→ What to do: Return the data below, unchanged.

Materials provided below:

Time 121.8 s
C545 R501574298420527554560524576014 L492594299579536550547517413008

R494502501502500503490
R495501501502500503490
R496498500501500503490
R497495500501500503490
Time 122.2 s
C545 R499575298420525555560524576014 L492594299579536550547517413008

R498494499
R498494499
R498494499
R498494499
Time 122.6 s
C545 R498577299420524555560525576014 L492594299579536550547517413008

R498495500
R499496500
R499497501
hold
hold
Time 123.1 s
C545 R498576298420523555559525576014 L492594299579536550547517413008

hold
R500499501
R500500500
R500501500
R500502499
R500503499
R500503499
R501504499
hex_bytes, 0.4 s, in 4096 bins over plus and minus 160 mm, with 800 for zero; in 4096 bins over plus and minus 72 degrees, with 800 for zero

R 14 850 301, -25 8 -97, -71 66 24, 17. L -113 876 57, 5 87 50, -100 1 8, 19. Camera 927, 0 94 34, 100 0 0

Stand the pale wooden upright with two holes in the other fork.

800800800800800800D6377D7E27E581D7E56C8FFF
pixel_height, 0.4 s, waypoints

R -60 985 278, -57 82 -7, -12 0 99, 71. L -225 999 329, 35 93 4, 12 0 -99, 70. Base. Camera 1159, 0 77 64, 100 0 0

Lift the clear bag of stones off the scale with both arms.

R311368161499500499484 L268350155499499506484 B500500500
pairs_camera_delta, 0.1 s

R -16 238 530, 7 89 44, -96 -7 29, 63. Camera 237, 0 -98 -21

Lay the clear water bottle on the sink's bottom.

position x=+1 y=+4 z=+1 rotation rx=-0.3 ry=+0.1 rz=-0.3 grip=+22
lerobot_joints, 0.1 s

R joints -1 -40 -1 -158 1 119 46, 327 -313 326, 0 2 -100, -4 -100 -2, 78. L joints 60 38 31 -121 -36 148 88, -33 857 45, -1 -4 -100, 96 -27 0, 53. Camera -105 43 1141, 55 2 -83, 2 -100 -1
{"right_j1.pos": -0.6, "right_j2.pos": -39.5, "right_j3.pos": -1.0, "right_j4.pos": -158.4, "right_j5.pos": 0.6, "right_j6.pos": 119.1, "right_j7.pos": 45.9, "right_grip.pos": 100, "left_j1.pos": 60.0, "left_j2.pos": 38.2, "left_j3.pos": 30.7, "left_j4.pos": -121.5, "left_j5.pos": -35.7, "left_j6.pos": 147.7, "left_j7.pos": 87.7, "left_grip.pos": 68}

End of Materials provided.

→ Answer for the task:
Time 121.8 s
C545 R501574298420527554560524576014 L492594299579536550547517413008

R494502501502500503490
R495501501502500503490
R496498500501500503490
R497495500501500503490
Time 122.2 s
C545 R499575298420525555560524576014 L492594299579536550547517413008

R498494499
R498494499
R498494499
R498494499
Time 122.6 s
C545 R498577299420524555560525576014 L492594299579536550547517413008

R498495500
R499496500
R499497501
hold
hold
Time 123.1 s
C545 R498576298420523555559525576014 L492594299579536550547517413008

hold
R500499501
R500500500
R500501500
R500502499
R500503499
R500503499
R501504499
hex_bytes, 0.4 s, in 4096 bins over plus and minus 160 mm, with 800 for zero; in 4096 bins over plus and minus 72 degrees, with 800 for zero

R 14 850 301, -25 8 -97, -71 66 24, 17. L -113 876 57, 5 87 50, -100 1 8, 19. Camera 927, 0 94 34, 100 0 0

Stand the pale wooden upright with two holes in the other fork.

800800800800800800D6377D7E27E581D7E56C8FFF
pixel_height, 0.4 s, waypoints

R -60 985 278, -57 82 -7, -12 0 99, 71. L -225 999 329, 35 93 4, 12 0 -99, 70. Base. Camera 1159, 0 77 64, 100 0 0

Lift the clear bag of stones off the scale with both arms.

R311368161499500499484 L268350155499499506484 B500500500
pairs_camera_delta, 0.1 s

R -16 238 530, 7 89 44, -96 -7 29, 63. Camera 237, 0 -98 -21

Lay the clear water bottle on the sink's bottom.

position x=+1 y=+4 z=+1 rotation rx=-0.3 ry=+0.1 rz=-0.3 grip=+22
lerobot_joints, 0.1 s

R joints -1 -40 -1 -158 1 119 46, 327 -313 326, 0 2 -100, -4 -100 -2, 78. L joints 60 38 31 -121 -36 148 88, -33 857 45, -1 -4 -100, 96 -27 0, 53. Camera -105 43 1141, 55 2 -83, 2 -100 -1
{"right_j1.pos": -0.6, "right_j2.pos": -39.5, "right_j3.pos": -1.0, "right_j4.pos": -158.4, "right_j5.pos": 0.6, "right_j6.pos": 119.1, "right_j7.pos": 45.9, "right_grip.pos": 100, "left_j1.pos": 60.0, "left_j2.pos": 38.2, "left_j3.pos": 30.7, "left_j4.pos": -121.5, "left_j5.pos": -35.7, "left_j6.pos": 147.7, "left_j7.pos": 87.7, "left_grip.pos": 68}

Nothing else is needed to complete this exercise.